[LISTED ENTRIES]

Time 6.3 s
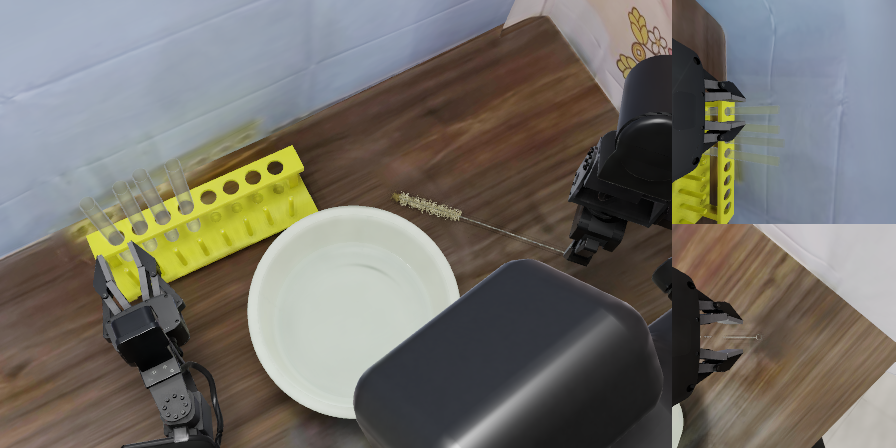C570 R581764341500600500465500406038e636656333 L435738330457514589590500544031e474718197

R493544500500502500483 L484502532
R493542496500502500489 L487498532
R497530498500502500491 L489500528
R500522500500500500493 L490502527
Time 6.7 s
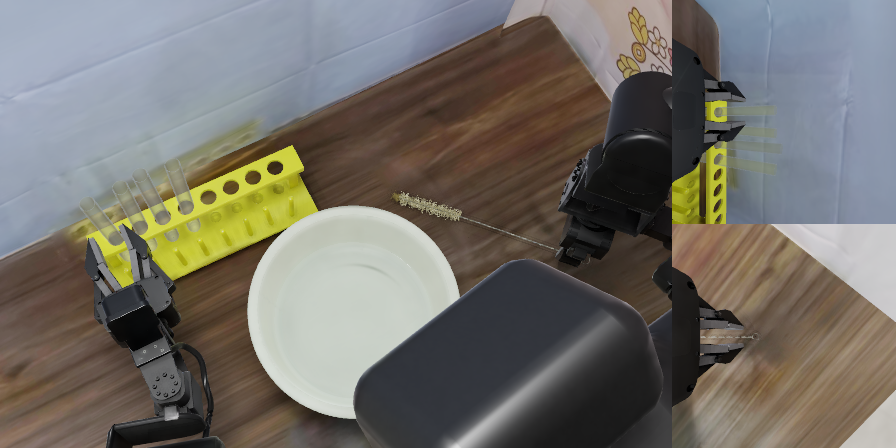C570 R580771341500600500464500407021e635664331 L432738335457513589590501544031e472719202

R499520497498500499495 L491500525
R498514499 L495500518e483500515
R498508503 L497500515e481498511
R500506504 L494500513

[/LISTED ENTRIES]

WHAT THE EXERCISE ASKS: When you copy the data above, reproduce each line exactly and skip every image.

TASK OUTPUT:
Time 6.3 s
C570 R581764341500600500465500406038e636656333 L435738330457514589590500544031e474718197

R493544500500502500483 L484502532
R493542496500502500489 L487498532
R497530498500502500491 L489500528
R500522500500500500493 L490502527
Time 6.7 s
C570 R580771341500600500464500407021e635664331 L432738335457513589590501544031e472719202

R499520497498500499495 L491500525
R498514499 L495500518e483500515
R498508503 L497500515e481498511
R500506504 L494500513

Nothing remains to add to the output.